Project Description

Harsha Menon

Portrait of Harsha Menon

FSC-Harvard Fellow 2016-17

Harsha Menon, MFA, is a researcher, scholar, artist and filmmaker who produces films, videos, and sound pieces for the cinema and the gallery. Her research interests include film studies, post-colonial theory, social practice, sonic ethnography, South Asian studies, transnational feminisms, and the role of research in cinematic and artistic practice.

Her previous films shot on 35mm, were both recipients of the Panavision New Filmmaker Program and screened at the Director’s Guild of America and the Sundance Film Festival. Her work has been awarded a Flaherty Film Seminar Fellowship, a Harvard Presidential Scholarship, and a Robyn Gittleman Teaching Fellowships at Tufts University, where she currently teaches a class in Civic Engagement and Contemporary Art. She studied filmmaking at Harvard’s Sensory Ethnography Lab and documentary production at New York University.

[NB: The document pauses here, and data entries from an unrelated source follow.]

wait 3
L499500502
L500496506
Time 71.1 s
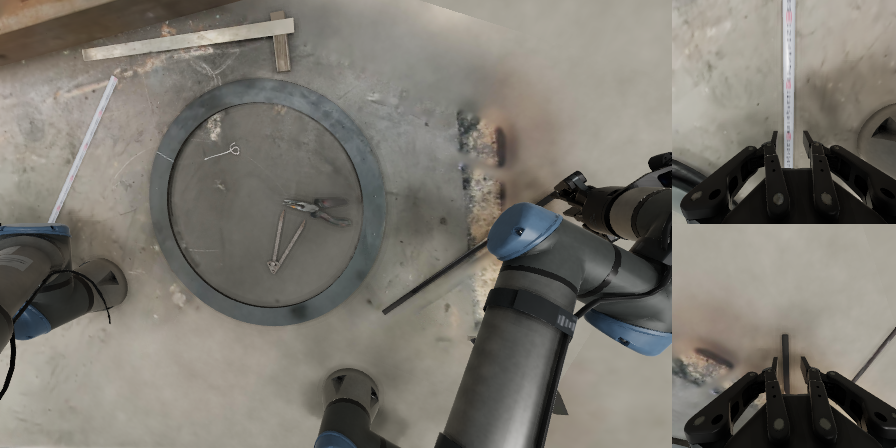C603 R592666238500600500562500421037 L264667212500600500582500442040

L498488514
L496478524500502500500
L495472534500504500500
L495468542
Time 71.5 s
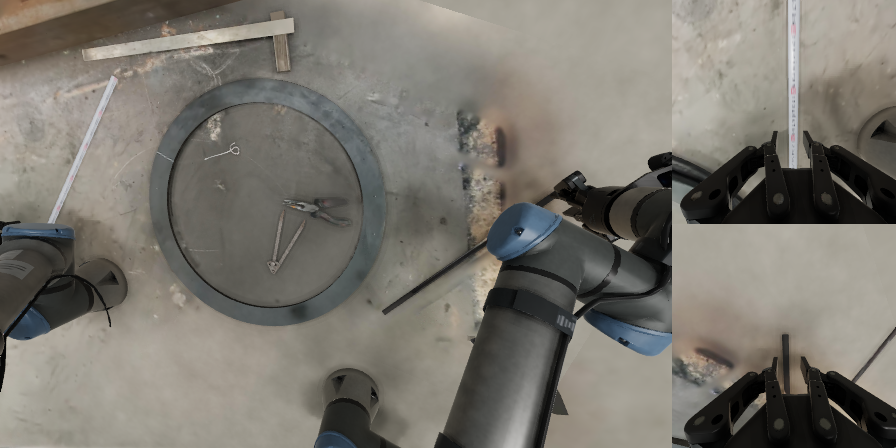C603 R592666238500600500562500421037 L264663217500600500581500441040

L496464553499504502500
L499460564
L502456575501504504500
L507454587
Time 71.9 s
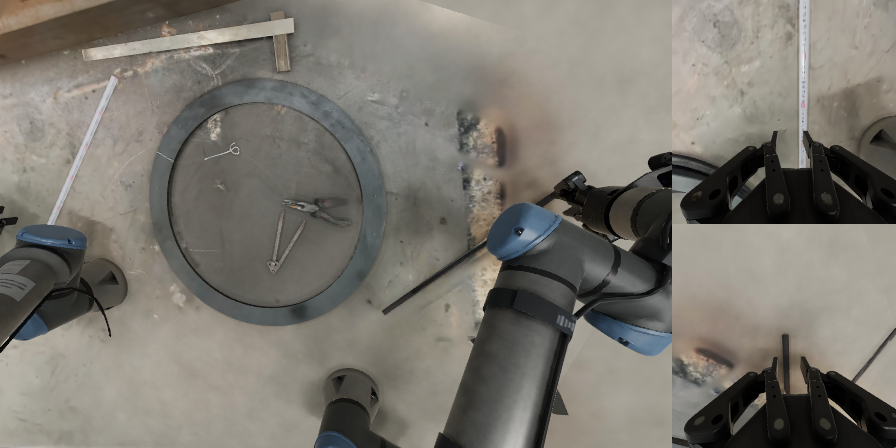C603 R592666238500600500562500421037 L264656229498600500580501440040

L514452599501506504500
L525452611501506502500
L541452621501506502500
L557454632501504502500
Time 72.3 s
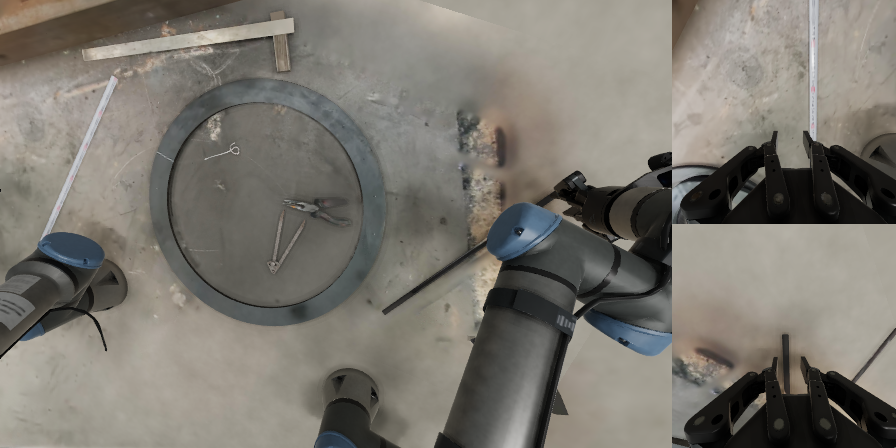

Her FSC project, Fire for Girls is an experimental documentary set at the Saraswati Soni Akhila Bharatiya Ashram in Dehradun, North India. This observational piece focuses on the sounds of the daily morning fire ceremony, a Sanskrit ritual from 1800 BCE that is still performed for empowerment and peace. Usually reserved for men, here the older women teach the ceremony to ashram resident girls in a form of embodied transmission.